The materials used to make airplanes and space shuttles do not last forever. That is why NASA frequently inspects launch vehicles, fuel tanks, crew habitats, and other components for structural damage. The timely and accurate detection of cracks or other damage can prevent failure, prolong service life, and ensure safety and reliability.
To perform quick, nondestructive evaluation and monitoring of aerospace vehicles and structures, NASA pursues the development of structural health monitoring (SHM) systems. SHM aims to build a system with a network of sensors placed in critical areas where structural integrity must be maintained, such as vehicle stage sections, separation interfaces, solid motors, and tanks. The sensors send information to a computer that is programmed to recognize patterns of electrical signals that represent damage, such as strains, breaks, or cracks. These systems can automatically collect and process data.

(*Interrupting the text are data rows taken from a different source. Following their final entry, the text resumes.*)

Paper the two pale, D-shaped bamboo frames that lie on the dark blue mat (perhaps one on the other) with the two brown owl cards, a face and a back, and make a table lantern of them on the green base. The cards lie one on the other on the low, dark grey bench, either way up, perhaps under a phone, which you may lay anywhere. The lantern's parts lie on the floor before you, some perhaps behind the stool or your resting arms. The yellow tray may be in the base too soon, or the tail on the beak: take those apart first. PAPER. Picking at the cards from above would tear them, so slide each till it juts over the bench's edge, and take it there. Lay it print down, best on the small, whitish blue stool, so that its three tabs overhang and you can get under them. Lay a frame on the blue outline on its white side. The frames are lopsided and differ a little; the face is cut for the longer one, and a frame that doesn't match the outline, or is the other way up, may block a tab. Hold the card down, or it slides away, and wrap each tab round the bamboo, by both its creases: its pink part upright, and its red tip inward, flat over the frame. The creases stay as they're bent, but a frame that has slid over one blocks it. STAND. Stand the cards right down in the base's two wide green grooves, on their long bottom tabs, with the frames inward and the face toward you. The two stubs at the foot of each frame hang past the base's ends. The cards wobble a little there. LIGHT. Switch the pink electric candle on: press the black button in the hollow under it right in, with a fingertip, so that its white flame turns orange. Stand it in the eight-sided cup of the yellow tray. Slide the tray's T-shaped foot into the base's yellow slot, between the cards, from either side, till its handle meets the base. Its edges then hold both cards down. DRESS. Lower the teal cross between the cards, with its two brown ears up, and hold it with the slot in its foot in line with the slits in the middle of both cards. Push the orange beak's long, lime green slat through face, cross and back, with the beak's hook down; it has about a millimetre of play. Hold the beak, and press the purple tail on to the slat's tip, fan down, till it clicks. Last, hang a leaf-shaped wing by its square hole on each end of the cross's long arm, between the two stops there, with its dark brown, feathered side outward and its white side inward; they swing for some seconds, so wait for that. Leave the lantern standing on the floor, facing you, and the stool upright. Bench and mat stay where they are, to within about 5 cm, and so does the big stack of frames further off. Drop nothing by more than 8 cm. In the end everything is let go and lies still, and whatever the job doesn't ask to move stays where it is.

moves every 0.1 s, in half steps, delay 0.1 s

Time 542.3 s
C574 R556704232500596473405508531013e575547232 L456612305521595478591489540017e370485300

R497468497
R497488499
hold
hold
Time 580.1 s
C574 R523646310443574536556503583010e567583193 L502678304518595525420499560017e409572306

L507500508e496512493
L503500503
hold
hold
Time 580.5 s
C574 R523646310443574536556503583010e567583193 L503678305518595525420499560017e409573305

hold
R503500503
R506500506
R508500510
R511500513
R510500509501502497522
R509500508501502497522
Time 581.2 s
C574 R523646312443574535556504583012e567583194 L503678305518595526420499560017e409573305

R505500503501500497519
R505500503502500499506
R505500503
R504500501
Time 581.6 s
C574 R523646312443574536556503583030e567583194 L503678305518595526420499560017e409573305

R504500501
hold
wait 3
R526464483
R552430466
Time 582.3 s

One approach to SHM is the Stanford Multi-Actuator Receiver Transduction (SMART) Layer, a patented technology from Stanford University. The thin material layer is embedded with a network of piezoelectric sensors and actuators that can be mounted on metal structures or embedded in composite structures. The piezoelectric sensors give off a small amount of electricity when they undergo mechanical pressure. Similar to a medical ultrasound, the sensors generate a wave that propagates through the structure and is picked up by other sensors. The aim is not only to detect structural damage, but to provide early warning before a failure takes place.
To enhance and commercialize the SMART Layer, Acellent Technologies Inc. was founded in 1999 in Sunnyvale, California. Soon after its founding, the company created an SHM system consisting of the SMART Layer, supporting diagnostic hardware, and data processing and analysis software.
In 2001, Acellent started working with Marshall Space Flight Center through a Small Business Innovation Research (SBIR) award to develop a hybrid SMART Layer for aerospace vehicles and structures. The hybrid layer utilized piezoelectric actuators and fiber optic sensors. As a result of the SBIR, the company expanded the technology’s capability to utilize a combination of sensors for various applications, such as monitoring strain and moisture.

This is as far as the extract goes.